Second partial derivatives Find the four second partial derivatives of the following functions. $$f(x, y)=2 x^{5} y^{2}+x^{2} y$$

Short Answer

Expert verified
Question: Find the four second partial derivatives of the function $$f(x, y)=2 x^{5} y^{2}+x^{2} y$$. Answer: The four second partial derivatives are: 1. $$f_{xx} = 40x^{3}y^{2} + 2y$$ 2. $$f_{yy} = 4x^{5}$$ 3. $$f_{xy} = 20x^{4}y + 2x$$ 4. $$f_{yx} = 20x^{4}y + 2x$$

Step by step solution

01

Find the first partial derivatives with respect to x and y

To find the first partial derivatives, we differentiate the given function with respect to each variable, treating the other variable as a constant: First Partial derivative with respect to x (denoted as \(f_x\)): $$f_x = \frac{\partial}{\partial x} (2x^{5}y^{2} + x^{2}y) = 10x^{4}y^{2} + 2xy$$ First Partial derivative with respect to y (denoted as \(f_y\)): $$f_y = \frac{\partial}{\partial y} (2x^{5}y^{2} + x^{2}y) = 4x^{5}y + x^{2}$$
02

Find second partial derivatives with respect to x (denoted as \(f_{xx}\)) and y (denoted as \(f_{yy}\))

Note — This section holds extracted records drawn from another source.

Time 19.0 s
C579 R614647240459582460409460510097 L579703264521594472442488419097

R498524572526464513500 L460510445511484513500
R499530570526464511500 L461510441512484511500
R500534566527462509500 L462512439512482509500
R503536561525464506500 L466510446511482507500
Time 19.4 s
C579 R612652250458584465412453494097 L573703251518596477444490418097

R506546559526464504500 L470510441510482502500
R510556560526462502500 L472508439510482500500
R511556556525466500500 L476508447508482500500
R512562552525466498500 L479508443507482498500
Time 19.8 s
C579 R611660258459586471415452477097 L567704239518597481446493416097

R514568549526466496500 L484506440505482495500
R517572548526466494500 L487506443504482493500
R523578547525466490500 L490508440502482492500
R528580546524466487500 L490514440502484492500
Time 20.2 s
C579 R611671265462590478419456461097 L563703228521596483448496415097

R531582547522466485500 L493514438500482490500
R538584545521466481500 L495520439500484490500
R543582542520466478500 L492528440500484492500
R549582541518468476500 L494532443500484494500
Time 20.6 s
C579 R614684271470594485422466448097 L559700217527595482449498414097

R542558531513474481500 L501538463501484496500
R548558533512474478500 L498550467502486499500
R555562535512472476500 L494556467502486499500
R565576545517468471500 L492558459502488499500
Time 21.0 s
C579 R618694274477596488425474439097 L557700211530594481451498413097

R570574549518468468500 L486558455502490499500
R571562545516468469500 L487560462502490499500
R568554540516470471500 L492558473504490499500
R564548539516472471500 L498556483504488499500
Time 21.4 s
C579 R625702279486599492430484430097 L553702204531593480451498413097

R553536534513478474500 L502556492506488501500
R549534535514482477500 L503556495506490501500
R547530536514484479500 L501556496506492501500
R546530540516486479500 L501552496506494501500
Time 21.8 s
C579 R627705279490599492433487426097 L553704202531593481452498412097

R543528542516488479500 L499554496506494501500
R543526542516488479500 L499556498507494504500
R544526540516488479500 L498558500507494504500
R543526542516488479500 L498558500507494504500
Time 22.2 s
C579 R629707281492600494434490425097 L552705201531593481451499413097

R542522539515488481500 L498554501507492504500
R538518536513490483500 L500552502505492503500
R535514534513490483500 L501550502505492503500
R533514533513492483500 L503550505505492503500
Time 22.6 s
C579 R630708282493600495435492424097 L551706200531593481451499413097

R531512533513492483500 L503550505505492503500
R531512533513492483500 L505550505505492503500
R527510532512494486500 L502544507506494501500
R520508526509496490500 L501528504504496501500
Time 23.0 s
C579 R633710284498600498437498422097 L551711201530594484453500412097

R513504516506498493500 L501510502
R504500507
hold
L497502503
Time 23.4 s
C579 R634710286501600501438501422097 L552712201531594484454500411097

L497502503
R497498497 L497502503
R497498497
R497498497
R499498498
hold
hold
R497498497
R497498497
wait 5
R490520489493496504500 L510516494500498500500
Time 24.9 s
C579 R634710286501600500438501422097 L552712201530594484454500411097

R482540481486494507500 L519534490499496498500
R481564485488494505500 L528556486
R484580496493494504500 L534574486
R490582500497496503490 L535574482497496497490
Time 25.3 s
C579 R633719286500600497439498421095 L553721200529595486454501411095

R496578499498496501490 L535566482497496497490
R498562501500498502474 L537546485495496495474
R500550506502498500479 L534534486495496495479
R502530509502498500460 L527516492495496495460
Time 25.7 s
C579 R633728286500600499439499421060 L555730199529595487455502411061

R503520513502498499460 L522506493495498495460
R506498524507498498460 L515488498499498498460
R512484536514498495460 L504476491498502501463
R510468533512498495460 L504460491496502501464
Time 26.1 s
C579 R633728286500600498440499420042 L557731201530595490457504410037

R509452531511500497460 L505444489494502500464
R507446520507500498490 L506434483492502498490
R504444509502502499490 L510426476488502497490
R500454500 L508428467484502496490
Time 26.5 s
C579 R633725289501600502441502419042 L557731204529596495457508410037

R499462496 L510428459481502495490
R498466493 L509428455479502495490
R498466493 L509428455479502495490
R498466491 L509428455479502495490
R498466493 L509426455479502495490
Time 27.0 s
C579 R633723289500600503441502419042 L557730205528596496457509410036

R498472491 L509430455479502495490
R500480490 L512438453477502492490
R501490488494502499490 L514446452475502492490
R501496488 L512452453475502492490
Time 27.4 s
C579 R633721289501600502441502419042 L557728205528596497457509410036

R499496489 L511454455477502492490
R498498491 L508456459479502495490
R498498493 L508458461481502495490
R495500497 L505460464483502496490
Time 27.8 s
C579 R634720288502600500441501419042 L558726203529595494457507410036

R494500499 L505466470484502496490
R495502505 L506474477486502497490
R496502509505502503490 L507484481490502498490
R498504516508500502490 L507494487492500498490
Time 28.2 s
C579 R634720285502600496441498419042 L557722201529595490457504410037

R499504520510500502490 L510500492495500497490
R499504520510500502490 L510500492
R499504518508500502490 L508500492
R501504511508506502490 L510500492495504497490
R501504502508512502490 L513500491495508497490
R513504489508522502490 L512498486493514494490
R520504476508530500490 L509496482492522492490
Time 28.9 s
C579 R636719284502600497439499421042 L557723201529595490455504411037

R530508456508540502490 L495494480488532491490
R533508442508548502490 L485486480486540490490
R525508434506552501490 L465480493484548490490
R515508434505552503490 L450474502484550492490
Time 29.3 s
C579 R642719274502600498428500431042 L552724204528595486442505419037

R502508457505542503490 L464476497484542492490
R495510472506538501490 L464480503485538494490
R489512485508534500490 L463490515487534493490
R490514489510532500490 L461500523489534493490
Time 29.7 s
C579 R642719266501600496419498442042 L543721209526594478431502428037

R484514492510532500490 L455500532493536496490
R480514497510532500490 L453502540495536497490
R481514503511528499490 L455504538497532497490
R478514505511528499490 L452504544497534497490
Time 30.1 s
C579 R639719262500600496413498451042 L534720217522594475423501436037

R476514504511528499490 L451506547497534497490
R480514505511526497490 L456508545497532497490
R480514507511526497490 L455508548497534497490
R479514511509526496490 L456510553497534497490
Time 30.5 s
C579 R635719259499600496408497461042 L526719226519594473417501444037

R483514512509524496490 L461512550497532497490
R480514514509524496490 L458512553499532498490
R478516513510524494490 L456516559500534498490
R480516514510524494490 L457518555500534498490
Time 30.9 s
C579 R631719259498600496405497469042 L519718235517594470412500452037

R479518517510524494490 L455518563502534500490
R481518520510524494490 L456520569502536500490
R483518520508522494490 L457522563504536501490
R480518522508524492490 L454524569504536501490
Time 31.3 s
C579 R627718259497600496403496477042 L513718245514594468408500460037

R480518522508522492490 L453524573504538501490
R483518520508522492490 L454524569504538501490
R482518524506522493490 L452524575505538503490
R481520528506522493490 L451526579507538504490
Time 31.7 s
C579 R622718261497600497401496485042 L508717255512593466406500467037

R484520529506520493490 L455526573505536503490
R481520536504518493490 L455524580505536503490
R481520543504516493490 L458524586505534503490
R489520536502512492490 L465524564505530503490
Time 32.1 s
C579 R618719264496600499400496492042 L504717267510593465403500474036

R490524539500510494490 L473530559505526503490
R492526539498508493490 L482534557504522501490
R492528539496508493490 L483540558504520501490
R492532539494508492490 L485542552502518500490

Now, we differentiate the first partial derivatives with respect to their respective variables once more: Second Partial derivative with respect to x (\(f_{xx}\)): $$f_{xx} = \frac{\partial^2}{\partial x^2} (2x^{5}y^{2} + x^{2}y) = \frac{\partial}{\partial x}(10x^{4}y^{2} + 2xy) = 40x^{3}y^{2} + 2y$$ Second Partial derivative with respect to y (\(f_{yy}\)): $$f_{yy} = \frac{\partial^2}{\partial y^2} (2x^{5}y^{2} + x^{2}y) = \frac{\partial}{\partial y}(4x^{5}y + x^{2}) = 4x^{5}$$
03

Find mixed second partial derivatives with respect to x and y (denoted as \(f_{xy}\) and \(f_{yx}\))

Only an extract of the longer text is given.